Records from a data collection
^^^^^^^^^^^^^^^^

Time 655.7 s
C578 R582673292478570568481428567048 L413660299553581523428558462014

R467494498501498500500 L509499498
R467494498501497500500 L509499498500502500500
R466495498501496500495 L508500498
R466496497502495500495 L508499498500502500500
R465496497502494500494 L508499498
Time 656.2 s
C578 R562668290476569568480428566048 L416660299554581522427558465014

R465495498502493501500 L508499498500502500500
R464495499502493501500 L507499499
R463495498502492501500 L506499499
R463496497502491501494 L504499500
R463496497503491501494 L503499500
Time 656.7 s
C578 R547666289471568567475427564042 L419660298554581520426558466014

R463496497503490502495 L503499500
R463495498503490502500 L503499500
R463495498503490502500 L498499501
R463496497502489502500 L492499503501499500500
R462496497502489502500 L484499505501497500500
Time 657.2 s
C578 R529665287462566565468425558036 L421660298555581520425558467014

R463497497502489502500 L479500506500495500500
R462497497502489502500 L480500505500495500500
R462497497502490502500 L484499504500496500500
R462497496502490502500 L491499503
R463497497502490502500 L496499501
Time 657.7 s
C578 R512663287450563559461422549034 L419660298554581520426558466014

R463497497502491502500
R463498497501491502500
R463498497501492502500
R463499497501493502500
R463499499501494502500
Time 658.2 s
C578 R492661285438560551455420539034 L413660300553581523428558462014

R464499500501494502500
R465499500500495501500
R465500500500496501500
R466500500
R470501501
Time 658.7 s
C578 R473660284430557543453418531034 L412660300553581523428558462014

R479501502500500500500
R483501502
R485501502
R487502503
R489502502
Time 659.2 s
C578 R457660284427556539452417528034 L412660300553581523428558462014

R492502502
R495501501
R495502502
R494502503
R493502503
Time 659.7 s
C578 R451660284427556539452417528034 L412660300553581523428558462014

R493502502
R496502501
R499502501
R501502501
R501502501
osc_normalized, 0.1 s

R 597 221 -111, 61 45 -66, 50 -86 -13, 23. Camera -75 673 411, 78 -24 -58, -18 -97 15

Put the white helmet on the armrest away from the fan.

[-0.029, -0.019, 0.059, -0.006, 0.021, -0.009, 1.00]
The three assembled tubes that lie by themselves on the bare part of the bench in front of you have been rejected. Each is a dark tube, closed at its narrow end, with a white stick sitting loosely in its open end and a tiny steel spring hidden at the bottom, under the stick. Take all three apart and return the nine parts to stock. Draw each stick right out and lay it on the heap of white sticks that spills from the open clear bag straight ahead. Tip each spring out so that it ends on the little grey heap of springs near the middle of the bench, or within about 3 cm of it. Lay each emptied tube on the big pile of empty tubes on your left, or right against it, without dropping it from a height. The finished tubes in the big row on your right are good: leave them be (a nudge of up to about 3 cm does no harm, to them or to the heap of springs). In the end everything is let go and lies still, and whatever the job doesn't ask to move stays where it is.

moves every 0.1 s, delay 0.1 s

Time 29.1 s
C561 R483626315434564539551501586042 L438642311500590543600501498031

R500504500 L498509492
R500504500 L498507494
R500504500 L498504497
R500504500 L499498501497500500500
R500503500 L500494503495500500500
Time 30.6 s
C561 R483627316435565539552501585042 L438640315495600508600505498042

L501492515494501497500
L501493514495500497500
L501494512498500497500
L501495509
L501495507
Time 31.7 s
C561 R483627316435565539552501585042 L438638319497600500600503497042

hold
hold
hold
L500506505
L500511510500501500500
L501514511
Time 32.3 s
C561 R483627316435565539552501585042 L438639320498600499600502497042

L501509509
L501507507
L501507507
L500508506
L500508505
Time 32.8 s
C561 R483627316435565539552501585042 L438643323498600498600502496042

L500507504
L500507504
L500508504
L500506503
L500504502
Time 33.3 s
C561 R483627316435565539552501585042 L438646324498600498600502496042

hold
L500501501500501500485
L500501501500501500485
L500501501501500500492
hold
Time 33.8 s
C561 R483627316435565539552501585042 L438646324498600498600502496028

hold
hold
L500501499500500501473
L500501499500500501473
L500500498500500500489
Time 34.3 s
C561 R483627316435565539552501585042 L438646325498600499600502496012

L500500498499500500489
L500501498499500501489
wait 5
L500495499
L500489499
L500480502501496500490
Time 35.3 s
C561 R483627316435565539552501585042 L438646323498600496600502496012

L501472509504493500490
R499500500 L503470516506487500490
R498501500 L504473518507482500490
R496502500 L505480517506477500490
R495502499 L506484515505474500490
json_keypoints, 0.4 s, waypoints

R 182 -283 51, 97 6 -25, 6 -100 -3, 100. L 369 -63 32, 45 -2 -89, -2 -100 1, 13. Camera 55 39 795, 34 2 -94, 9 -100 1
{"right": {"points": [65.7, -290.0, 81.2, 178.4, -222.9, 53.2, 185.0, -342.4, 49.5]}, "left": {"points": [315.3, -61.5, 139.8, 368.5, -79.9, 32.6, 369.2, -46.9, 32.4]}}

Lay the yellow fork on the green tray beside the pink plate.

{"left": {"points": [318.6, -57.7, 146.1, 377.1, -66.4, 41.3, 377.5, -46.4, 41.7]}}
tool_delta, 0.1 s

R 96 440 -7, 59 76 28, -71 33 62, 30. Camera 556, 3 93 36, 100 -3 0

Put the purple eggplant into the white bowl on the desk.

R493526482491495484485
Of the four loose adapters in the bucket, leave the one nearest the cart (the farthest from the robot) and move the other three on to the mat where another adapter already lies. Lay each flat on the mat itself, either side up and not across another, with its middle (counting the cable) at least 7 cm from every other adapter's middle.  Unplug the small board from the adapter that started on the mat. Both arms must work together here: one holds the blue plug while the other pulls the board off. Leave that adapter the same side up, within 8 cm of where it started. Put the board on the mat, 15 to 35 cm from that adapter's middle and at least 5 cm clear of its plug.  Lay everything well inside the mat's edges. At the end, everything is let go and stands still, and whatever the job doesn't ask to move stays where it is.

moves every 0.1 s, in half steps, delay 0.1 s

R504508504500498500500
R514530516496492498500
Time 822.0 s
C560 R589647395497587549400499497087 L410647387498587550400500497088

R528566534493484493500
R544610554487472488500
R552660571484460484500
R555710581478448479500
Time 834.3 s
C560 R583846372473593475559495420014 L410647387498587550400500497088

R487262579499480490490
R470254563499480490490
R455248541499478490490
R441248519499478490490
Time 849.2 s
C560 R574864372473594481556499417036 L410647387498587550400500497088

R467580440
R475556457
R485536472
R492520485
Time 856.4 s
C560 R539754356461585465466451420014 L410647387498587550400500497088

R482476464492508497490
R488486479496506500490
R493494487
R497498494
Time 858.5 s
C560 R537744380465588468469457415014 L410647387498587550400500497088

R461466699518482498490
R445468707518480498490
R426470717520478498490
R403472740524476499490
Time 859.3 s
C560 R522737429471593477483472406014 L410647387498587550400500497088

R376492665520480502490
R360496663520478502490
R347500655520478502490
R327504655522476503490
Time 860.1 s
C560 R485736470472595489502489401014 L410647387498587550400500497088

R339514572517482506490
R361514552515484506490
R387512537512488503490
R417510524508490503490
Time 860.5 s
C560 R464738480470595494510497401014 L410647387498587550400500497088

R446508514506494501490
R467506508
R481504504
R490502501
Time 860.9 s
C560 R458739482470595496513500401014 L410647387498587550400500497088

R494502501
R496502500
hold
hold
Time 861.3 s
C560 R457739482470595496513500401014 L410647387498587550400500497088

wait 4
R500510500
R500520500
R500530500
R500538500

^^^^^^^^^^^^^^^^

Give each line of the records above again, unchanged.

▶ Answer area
Time 655.7 s
C578 R582673292478570568481428567048 L413660299553581523428558462014

R467494498501498500500 L509499498
R467494498501497500500 L509499498500502500500
R466495498501496500495 L508500498
R466496497502495500495 L508499498500502500500
R465496497502494500494 L508499498
Time 656.2 s
C578 R562668290476569568480428566048 L416660299554581522427558465014

R465495498502493501500 L508499498500502500500
R464495499502493501500 L507499499
R463495498502492501500 L506499499
R463496497502491501494 L504499500
R463496497503491501494 L503499500
Time 656.7 s
C578 R547666289471568567475427564042 L419660298554581520426558466014

R463496497503490502495 L503499500
R463495498503490502500 L503499500
R463495498503490502500 L498499501
R463496497502489502500 L492499503501499500500
R462496497502489502500 L484499505501497500500
Time 657.2 s
C578 R529665287462566565468425558036 L421660298555581520425558467014

R463497497502489502500 L479500506500495500500
R462497497502489502500 L480500505500495500500
R462497497502490502500 L484499504500496500500
R462497496502490502500 L491499503
R463497497502490502500 L496499501
Time 657.7 s
C578 R512663287450563559461422549034 L419660298554581520426558466014

R463497497502491502500
R463498497501491502500
R463498497501492502500
R463499497501493502500
R463499499501494502500
Time 658.2 s
C578 R492661285438560551455420539034 L413660300553581523428558462014

R464499500501494502500
R465499500500495501500
R465500500500496501500
R466500500
R470501501
Time 658.7 s
C578 R473660284430557543453418531034 L412660300553581523428558462014

R479501502500500500500
R483501502
R485501502
R487502503
R489502502
Time 659.2 s
C578 R457660284427556539452417528034 L412660300553581523428558462014

R492502502
R495501501
R495502502
R494502503
R493502503
Time 659.7 s
C578 R451660284427556539452417528034 L412660300553581523428558462014

R493502502
R496502501
R499502501
R501502501
R501502501
osc_normalized, 0.1 s

R 597 221 -111, 61 45 -66, 50 -86 -13, 23. Camera -75 673 411, 78 -24 -58, -18 -97 15

Put the white helmet on the armrest away from the fan.

[-0.029, -0.019, 0.059, -0.006, 0.021, -0.009, 1.00]
The three assembled tubes that lie by themselves on the bare part of the bench in front of you have been rejected. Each is a dark tube, closed at its narrow end, with a white stick sitting loosely in its open end and a tiny steel spring hidden at the bottom, under the stick. Take all three apart and return the nine parts to stock. Draw each stick right out and lay it on the heap of white sticks that spills from the open clear bag straight ahead. Tip each spring out so that it ends on the little grey heap of springs near the middle of the bench, or within about 3 cm of it. Lay each emptied tube on the big pile of empty tubes on your left, or right against it, without dropping it from a height. The finished tubes in the big row on your right are good: leave them be (a nudge of up to about 3 cm does no harm, to them or to the heap of springs). In the end everything is let go and lies still, and whatever the job doesn't ask to move stays where it is.

moves every 0.1 s, delay 0.1 s

Time 29.1 s
C561 R483626315434564539551501586042 L438642311500590543600501498031

R500504500 L498509492
R500504500 L498507494
R500504500 L498504497
R500504500 L499498501497500500500
R500503500 L500494503495500500500
Time 30.6 s
C561 R483627316435565539552501585042 L438640315495600508600505498042

L501492515494501497500
L501493514495500497500
L501494512498500497500
L501495509
L501495507
Time 31.7 s
C561 R483627316435565539552501585042 L438638319497600500600503497042

hold
hold
hold
L500506505
L500511510500501500500
L501514511
Time 32.3 s
C561 R483627316435565539552501585042 L438639320498600499600502497042

L501509509
L501507507
L501507507
L500508506
L500508505
Time 32.8 s
C561 R483627316435565539552501585042 L438643323498600498600502496042

L500507504
L500507504
L500508504
L500506503
L500504502
Time 33.3 s
C561 R483627316435565539552501585042 L438646324498600498600502496042

hold
L500501501500501500485
L500501501500501500485
L500501501501500500492
hold
Time 33.8 s
C561 R483627316435565539552501585042 L438646324498600498600502496028

hold
hold
L500501499500500501473
L500501499500500501473
L500500498500500500489
Time 34.3 s
C561 R483627316435565539552501585042 L438646325498600499600502496012

L500500498499500500489
L500501498499500501489
wait 5
L500495499
L500489499
L500480502501496500490
Time 35.3 s
C561 R483627316435565539552501585042 L438646323498600496600502496012

L501472509504493500490
R499500500 L503470516506487500490
R498501500 L504473518507482500490
R496502500 L505480517506477500490
R495502499 L506484515505474500490
json_keypoints, 0.4 s, waypoints

R 182 -283 51, 97 6 -25, 6 -100 -3, 100. L 369 -63 32, 45 -2 -89, -2 -100 1, 13. Camera 55 39 795, 34 2 -94, 9 -100 1
{"right": {"points": [65.7, -290.0, 81.2, 178.4, -222.9, 53.2, 185.0, -342.4, 49.5]}, "left": {"points": [315.3, -61.5, 139.8, 368.5, -79.9, 32.6, 369.2, -46.9, 32.4]}}

Lay the yellow fork on the green tray beside the pink plate.

{"left": {"points": [318.6, -57.7, 146.1, 377.1, -66.4, 41.3, 377.5, -46.4, 41.7]}}
tool_delta, 0.1 s

R 96 440 -7, 59 76 28, -71 33 62, 30. Camera 556, 3 93 36, 100 -3 0

Put the purple eggplant into the white bowl on the desk.

R493526482491495484485
Of the four loose adapters in the bucket, leave the one nearest the cart (the farthest from the robot) and move the other three on to the mat where another adapter already lies. Lay each flat on the mat itself, either side up and not across another, with its middle (counting the cable) at least 7 cm from every other adapter's middle.  Unplug the small board from the adapter that started on the mat. Both arms must work together here: one holds the blue plug while the other pulls the board off. Leave that adapter the same side up, within 8 cm of where it started. Put the board on the mat, 15 to 35 cm from that adapter's middle and at least 5 cm clear of its plug.  Lay everything well inside the mat's edges. At the end, everything is let go and stands still, and whatever the job doesn't ask to move stays where it is.

moves every 0.1 s, in half steps, delay 0.1 s

R504508504500498500500
R514530516496492498500
Time 822.0 s
C560 R589647395497587549400499497087 L410647387498587550400500497088

R528566534493484493500
R544610554487472488500
R552660571484460484500
R555710581478448479500
Time 834.3 s
C560 R583846372473593475559495420014 L410647387498587550400500497088

R487262579499480490490
R470254563499480490490
R455248541499478490490
R441248519499478490490
Time 849.2 s
C560 R574864372473594481556499417036 L410647387498587550400500497088

R467580440
R475556457
R485536472
R492520485
Time 856.4 s
C560 R539754356461585465466451420014 L410647387498587550400500497088

R482476464492508497490
R488486479496506500490
R493494487
R497498494
Time 858.5 s
C560 R537744380465588468469457415014 L410647387498587550400500497088

R461466699518482498490
R445468707518480498490
R426470717520478498490
R403472740524476499490
Time 859.3 s
C560 R522737429471593477483472406014 L410647387498587550400500497088

R376492665520480502490
R360496663520478502490
R347500655520478502490
R327504655522476503490
Time 860.1 s
C560 R485736470472595489502489401014 L410647387498587550400500497088

R339514572517482506490
R361514552515484506490
R387512537512488503490
R417510524508490503490
Time 860.5 s
C560 R464738480470595494510497401014 L410647387498587550400500497088

R446508514506494501490
R467506508
R481504504
R490502501
Time 860.9 s
C560 R458739482470595496513500401014 L410647387498587550400500497088

R494502501
R496502500
hold
hold
Time 861.3 s
C560 R457739482470595496513500401014 L410647387498587550400500497088

wait 4
R500510500
R500520500
R500530500
R500538500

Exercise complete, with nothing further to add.